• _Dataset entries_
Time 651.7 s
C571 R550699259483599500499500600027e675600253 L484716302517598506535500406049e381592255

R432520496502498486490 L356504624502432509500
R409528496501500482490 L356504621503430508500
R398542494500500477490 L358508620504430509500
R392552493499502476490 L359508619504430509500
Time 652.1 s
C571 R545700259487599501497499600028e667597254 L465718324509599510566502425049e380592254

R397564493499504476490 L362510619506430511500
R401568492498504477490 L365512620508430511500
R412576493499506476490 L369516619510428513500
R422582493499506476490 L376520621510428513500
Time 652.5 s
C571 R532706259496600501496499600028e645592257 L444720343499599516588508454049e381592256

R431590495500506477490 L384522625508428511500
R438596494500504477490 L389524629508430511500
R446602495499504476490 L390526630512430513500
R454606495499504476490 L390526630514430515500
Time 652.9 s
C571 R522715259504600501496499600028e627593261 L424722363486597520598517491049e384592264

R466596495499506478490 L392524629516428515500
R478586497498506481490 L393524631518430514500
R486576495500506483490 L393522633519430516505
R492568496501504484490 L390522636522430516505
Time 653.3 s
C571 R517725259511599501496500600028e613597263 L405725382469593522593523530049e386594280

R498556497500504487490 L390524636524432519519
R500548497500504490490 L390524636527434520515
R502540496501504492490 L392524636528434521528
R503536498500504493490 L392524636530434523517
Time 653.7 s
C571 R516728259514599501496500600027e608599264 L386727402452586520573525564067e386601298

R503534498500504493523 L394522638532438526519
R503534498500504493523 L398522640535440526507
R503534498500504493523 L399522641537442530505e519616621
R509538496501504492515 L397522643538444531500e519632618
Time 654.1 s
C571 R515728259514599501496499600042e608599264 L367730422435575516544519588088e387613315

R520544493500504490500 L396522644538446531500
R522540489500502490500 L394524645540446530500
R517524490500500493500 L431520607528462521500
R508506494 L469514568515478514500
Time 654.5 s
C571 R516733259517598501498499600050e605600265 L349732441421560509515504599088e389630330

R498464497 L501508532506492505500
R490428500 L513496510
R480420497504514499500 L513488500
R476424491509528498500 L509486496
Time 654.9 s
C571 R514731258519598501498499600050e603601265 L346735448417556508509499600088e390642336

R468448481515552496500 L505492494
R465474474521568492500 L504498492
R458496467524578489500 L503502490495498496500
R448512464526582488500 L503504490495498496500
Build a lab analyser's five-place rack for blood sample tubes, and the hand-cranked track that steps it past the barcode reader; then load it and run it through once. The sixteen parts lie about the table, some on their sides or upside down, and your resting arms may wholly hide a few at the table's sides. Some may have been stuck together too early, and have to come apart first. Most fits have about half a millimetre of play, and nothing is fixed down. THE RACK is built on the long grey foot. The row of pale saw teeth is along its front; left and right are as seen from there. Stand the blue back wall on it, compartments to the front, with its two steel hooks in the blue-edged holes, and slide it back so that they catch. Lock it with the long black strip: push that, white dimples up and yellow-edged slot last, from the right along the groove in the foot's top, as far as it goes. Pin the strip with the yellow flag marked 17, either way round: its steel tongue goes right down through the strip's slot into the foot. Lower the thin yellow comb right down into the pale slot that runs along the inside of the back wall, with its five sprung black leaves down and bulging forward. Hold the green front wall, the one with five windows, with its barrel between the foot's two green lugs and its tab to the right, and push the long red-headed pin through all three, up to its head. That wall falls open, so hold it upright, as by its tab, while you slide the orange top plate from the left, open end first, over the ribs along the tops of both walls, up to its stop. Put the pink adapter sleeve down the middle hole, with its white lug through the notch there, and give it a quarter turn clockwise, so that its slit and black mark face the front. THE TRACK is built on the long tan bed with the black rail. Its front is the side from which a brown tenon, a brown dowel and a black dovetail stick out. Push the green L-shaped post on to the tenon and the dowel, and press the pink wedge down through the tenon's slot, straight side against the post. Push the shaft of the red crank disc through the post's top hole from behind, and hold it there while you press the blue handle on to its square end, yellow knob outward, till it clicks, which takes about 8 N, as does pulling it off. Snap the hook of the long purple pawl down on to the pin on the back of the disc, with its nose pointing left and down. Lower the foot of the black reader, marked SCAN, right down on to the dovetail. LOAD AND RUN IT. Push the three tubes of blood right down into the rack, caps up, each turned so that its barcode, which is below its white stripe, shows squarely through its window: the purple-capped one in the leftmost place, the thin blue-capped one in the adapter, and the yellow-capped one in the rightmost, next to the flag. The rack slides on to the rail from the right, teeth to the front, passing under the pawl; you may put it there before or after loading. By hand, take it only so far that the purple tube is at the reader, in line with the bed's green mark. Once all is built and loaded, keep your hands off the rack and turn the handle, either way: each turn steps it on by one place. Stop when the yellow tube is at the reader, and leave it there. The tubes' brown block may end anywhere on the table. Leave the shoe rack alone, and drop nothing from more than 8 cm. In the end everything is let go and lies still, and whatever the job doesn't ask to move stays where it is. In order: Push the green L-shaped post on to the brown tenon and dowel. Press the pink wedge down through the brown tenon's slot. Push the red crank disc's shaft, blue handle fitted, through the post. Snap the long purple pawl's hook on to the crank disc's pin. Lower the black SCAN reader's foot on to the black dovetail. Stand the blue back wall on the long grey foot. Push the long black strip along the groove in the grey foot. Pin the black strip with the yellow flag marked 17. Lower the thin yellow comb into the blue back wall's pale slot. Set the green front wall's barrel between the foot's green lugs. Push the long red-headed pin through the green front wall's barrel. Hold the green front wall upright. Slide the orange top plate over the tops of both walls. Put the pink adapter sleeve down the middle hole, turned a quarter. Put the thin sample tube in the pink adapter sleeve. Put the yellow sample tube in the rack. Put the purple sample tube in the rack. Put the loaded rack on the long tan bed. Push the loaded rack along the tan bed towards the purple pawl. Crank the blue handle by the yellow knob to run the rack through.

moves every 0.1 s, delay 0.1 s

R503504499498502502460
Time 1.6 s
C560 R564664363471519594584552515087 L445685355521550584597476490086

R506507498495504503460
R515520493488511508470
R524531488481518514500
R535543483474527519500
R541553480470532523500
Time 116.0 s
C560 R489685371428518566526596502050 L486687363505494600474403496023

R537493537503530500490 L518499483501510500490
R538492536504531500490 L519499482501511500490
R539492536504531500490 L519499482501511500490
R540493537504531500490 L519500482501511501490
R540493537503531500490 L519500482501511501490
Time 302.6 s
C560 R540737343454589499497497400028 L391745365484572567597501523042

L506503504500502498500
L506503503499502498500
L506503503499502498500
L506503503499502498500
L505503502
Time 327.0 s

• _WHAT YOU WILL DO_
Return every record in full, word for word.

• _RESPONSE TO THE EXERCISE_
Time 651.7 s
C571 R550699259483599500499500600027e675600253 L484716302517598506535500406049e381592255

R432520496502498486490 L356504624502432509500
R409528496501500482490 L356504621503430508500
R398542494500500477490 L358508620504430509500
R392552493499502476490 L359508619504430509500
Time 652.1 s
C571 R545700259487599501497499600028e667597254 L465718324509599510566502425049e380592254

R397564493499504476490 L362510619506430511500
R401568492498504477490 L365512620508430511500
R412576493499506476490 L369516619510428513500
R422582493499506476490 L376520621510428513500
Time 652.5 s
C571 R532706259496600501496499600028e645592257 L444720343499599516588508454049e381592256

R431590495500506477490 L384522625508428511500
R438596494500504477490 L389524629508430511500
R446602495499504476490 L390526630512430513500
R454606495499504476490 L390526630514430515500
Time 652.9 s
C571 R522715259504600501496499600028e627593261 L424722363486597520598517491049e384592264

R466596495499506478490 L392524629516428515500
R478586497498506481490 L393524631518430514500
R486576495500506483490 L393522633519430516505
R492568496501504484490 L390522636522430516505
Time 653.3 s
C571 R517725259511599501496500600028e613597263 L405725382469593522593523530049e386594280

R498556497500504487490 L390524636524432519519
R500548497500504490490 L390524636527434520515
R502540496501504492490 L392524636528434521528
R503536498500504493490 L392524636530434523517
Time 653.7 s
C571 R516728259514599501496500600027e608599264 L386727402452586520573525564067e386601298

R503534498500504493523 L394522638532438526519
R503534498500504493523 L398522640535440526507
R503534498500504493523 L399522641537442530505e519616621
R509538496501504492515 L397522643538444531500e519632618
Time 654.1 s
C571 R515728259514599501496499600042e608599264 L367730422435575516544519588088e387613315

R520544493500504490500 L396522644538446531500
R522540489500502490500 L394524645540446530500
R517524490500500493500 L431520607528462521500
R508506494 L469514568515478514500
Time 654.5 s
C571 R516733259517598501498499600050e605600265 L349732441421560509515504599088e389630330

R498464497 L501508532506492505500
R490428500 L513496510
R480420497504514499500 L513488500
R476424491509528498500 L509486496
Time 654.9 s
C571 R514731258519598501498499600050e603601265 L346735448417556508509499600088e390642336

R468448481515552496500 L505492494
R465474474521568492500 L504498492
R458496467524578489500 L503502490495498496500
R448512464526582488500 L503504490495498496500
Build a lab analyser's five-place rack for blood sample tubes, and the hand-cranked track that steps it past the barcode reader; then load it and run it through once. The sixteen parts lie about the table, some on their sides or upside down, and your resting arms may wholly hide a few at the table's sides. Some may have been stuck together too early, and have to come apart first. Most fits have about half a millimetre of play, and nothing is fixed down. THE RACK is built on the long grey foot. The row of pale saw teeth is along its front; left and right are as seen from there. Stand the blue back wall on it, compartments to the front, with its two steel hooks in the blue-edged holes, and slide it back so that they catch. Lock it with the long black strip: push that, white dimples up and yellow-edged slot last, from the right along the groove in the foot's top, as far as it goes. Pin the strip with the yellow flag marked 17, either way round: its steel tongue goes right down through the strip's slot into the foot. Lower the thin yellow comb right down into the pale slot that runs along the inside of the back wall, with its five sprung black leaves down and bulging forward. Hold the green front wall, the one with five windows, with its barrel between the foot's two green lugs and its tab to the right, and push the long red-headed pin through all three, up to its head. That wall falls open, so hold it upright, as by its tab, while you slide the orange top plate from the left, open end first, over the ribs along the tops of both walls, up to its stop. Put the pink adapter sleeve down the middle hole, with its white lug through the notch there, and give it a quarter turn clockwise, so that its slit and black mark face the front. THE TRACK is built on the long tan bed with the black rail. Its front is the side from which a brown tenon, a brown dowel and a black dovetail stick out. Push the green L-shaped post on to the tenon and the dowel, and press the pink wedge down through the tenon's slot, straight side against the post. Push the shaft of the red crank disc through the post's top hole from behind, and hold it there while you press the blue handle on to its square end, yellow knob outward, till it clicks, which takes about 8 N, as does pulling it off. Snap the hook of the long purple pawl down on to the pin on the back of the disc, with its nose pointing left and down. Lower the foot of the black reader, marked SCAN, right down on to the dovetail. LOAD AND RUN IT. Push the three tubes of blood right down into the rack, caps up, each turned so that its barcode, which is below its white stripe, shows squarely through its window: the purple-capped one in the leftmost place, the thin blue-capped one in the adapter, and the yellow-capped one in the rightmost, next to the flag. The rack slides on to the rail from the right, teeth to the front, passing under the pawl; you may put it there before or after loading. By hand, take it only so far that the purple tube is at the reader, in line with the bed's green mark. Once all is built and loaded, keep your hands off the rack and turn the handle, either way: each turn steps it on by one place. Stop when the yellow tube is at the reader, and leave it there. The tubes' brown block may end anywhere on the table. Leave the shoe rack alone, and drop nothing from more than 8 cm. In the end everything is let go and lies still, and whatever the job doesn't ask to move stays where it is. In order: Push the green L-shaped post on to the brown tenon and dowel. Press the pink wedge down through the brown tenon's slot. Push the red crank disc's shaft, blue handle fitted, through the post. Snap the long purple pawl's hook on to the crank disc's pin. Lower the black SCAN reader's foot on to the black dovetail. Stand the blue back wall on the long grey foot. Push the long black strip along the groove in the grey foot. Pin the black strip with the yellow flag marked 17. Lower the thin yellow comb into the blue back wall's pale slot. Set the green front wall's barrel between the foot's green lugs. Push the long red-headed pin through the green front wall's barrel. Hold the green front wall upright. Slide the orange top plate over the tops of both walls. Put the pink adapter sleeve down the middle hole, turned a quarter. Put the thin sample tube in the pink adapter sleeve. Put the yellow sample tube in the rack. Put the purple sample tube in the rack. Put the loaded rack on the long tan bed. Push the loaded rack along the tan bed towards the purple pawl. Crank the blue handle by the yellow knob to run the rack through.

moves every 0.1 s, delay 0.1 s

R503504499498502502460
Time 1.6 s
C560 R564664363471519594584552515087 L445685355521550584597476490086

R506507498495504503460
R515520493488511508470
R524531488481518514500
R535543483474527519500
R541553480470532523500
Time 116.0 s
C560 R489685371428518566526596502050 L486687363505494600474403496023

R537493537503530500490 L518499483501510500490
R538492536504531500490 L519499482501511500490
R539492536504531500490 L519499482501511500490
R540493537504531500490 L519500482501511501490
R540493537503531500490 L519500482501511501490
Time 302.6 s
C560 R540737343454589499497497400028 L391745365484572567597501523042

L506503504500502498500
L506503503499502498500
L506503503499502498500
L506503503499502498500
L505503502
Time 327.0 s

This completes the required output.